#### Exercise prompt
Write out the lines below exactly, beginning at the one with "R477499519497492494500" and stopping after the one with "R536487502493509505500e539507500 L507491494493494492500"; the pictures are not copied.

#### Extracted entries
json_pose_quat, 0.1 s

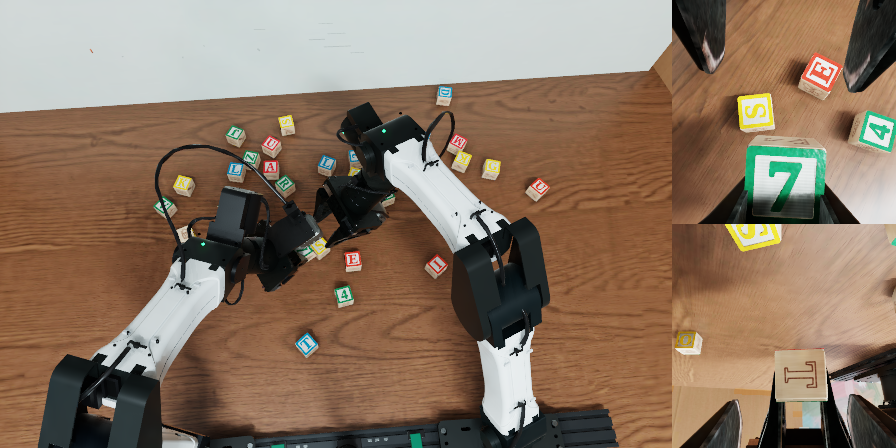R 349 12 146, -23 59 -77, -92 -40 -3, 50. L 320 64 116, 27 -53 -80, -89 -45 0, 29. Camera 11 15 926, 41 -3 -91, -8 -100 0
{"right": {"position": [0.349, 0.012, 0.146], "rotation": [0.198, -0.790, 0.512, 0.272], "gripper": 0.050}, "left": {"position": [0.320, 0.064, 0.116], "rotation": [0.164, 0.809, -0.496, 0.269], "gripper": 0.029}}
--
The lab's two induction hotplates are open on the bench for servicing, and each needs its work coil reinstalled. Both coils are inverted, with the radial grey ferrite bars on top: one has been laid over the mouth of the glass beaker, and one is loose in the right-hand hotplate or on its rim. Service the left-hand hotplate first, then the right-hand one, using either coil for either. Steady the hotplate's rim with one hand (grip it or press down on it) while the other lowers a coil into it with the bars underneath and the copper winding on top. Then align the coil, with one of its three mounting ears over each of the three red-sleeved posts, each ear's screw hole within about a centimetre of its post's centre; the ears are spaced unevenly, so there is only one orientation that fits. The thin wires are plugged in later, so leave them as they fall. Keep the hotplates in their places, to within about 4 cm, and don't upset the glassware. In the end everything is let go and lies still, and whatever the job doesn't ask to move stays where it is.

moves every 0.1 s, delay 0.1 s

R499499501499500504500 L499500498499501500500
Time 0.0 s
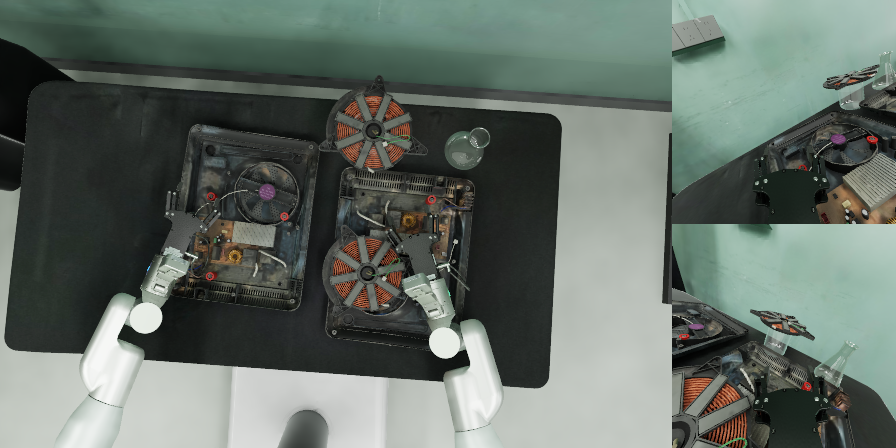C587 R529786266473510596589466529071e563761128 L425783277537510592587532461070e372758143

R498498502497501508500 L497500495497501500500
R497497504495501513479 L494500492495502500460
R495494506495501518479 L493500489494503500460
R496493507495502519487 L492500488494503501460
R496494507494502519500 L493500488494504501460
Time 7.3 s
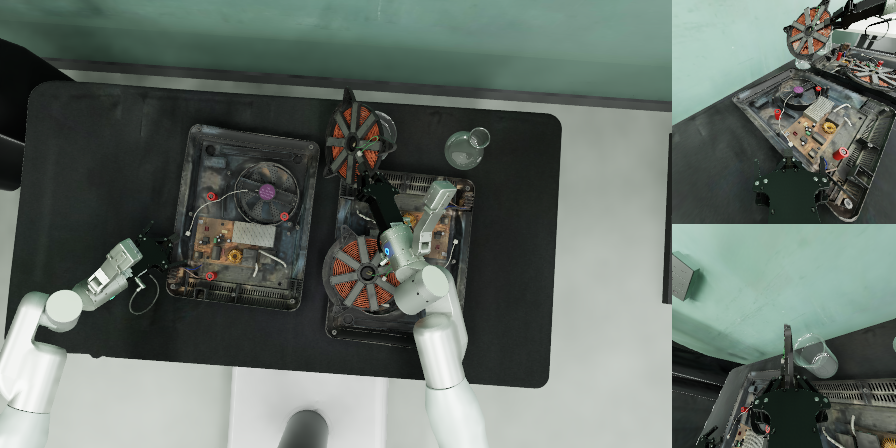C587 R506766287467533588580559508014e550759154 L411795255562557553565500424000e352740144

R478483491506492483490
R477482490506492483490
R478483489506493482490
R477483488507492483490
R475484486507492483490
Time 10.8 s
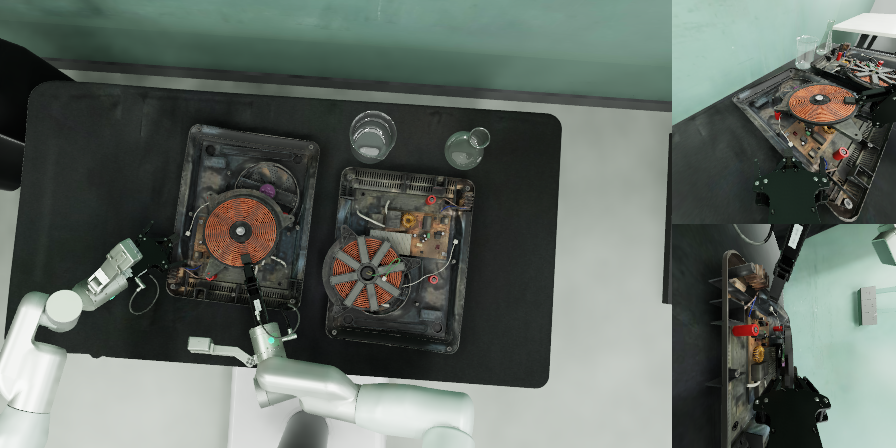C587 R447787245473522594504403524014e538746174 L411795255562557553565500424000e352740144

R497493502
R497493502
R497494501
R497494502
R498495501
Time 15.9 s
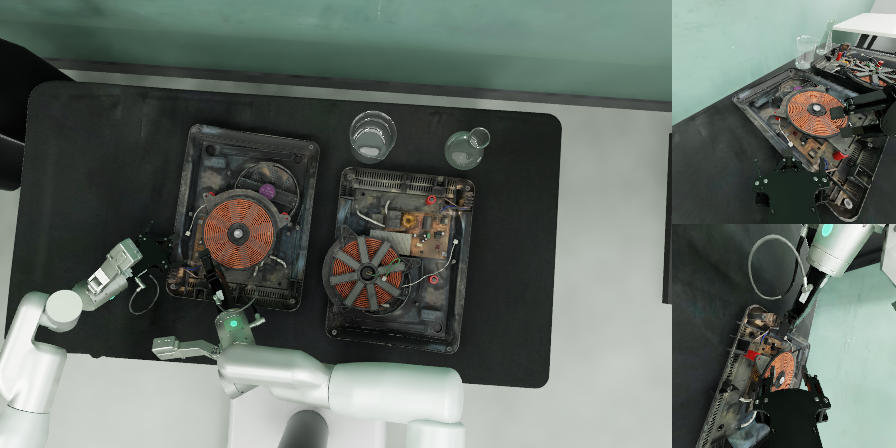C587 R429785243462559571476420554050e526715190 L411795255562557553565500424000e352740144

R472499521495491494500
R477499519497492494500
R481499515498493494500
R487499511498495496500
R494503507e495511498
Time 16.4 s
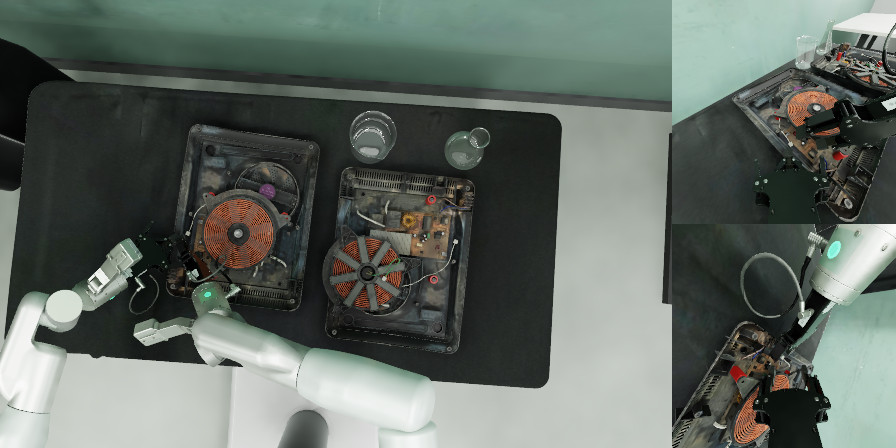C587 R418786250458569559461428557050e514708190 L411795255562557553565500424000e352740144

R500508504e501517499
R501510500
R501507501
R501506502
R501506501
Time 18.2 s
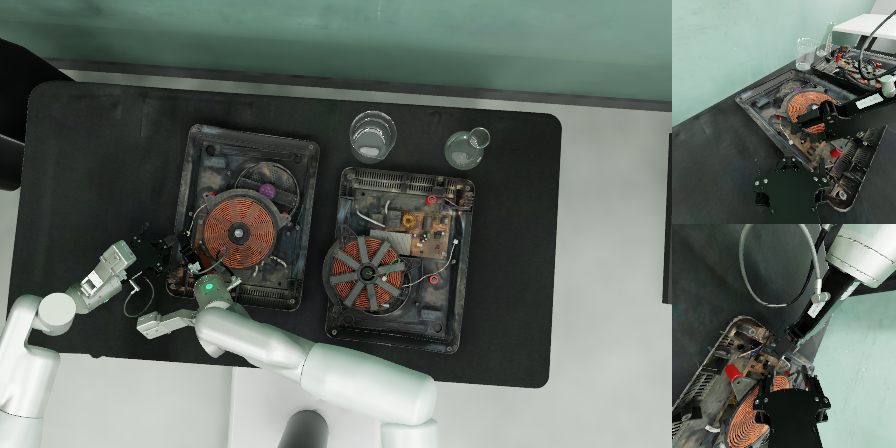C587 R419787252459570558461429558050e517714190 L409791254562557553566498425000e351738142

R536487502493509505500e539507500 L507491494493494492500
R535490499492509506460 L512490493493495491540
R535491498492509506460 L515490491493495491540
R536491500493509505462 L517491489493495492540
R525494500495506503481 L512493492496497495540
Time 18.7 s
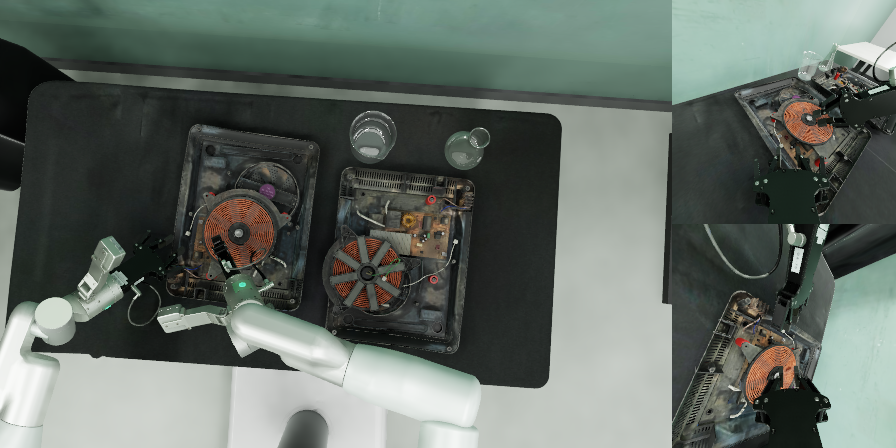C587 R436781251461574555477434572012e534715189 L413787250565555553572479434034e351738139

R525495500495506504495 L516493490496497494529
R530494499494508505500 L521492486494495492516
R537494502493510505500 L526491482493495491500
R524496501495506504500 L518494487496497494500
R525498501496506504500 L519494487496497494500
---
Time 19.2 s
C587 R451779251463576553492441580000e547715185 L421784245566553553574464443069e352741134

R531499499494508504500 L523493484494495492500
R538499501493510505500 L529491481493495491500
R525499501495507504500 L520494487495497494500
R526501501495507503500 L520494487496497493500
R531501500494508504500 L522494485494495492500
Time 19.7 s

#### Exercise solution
R477499519497492494500
R481499515498493494500
R487499511498495496500
R494503507e495511498
Time 16.4 s
C587 R418786250458569559461428557050e514708190 L411795255562557553565500424000e352740144

R500508504e501517499
R501510500
R501507501
R501506502
R501506501
Time 18.2 s
C587 R419787252459570558461429558050e517714190 L409791254562557553566498425000e351738142

R536487502493509505500e539507500 L507491494493494492500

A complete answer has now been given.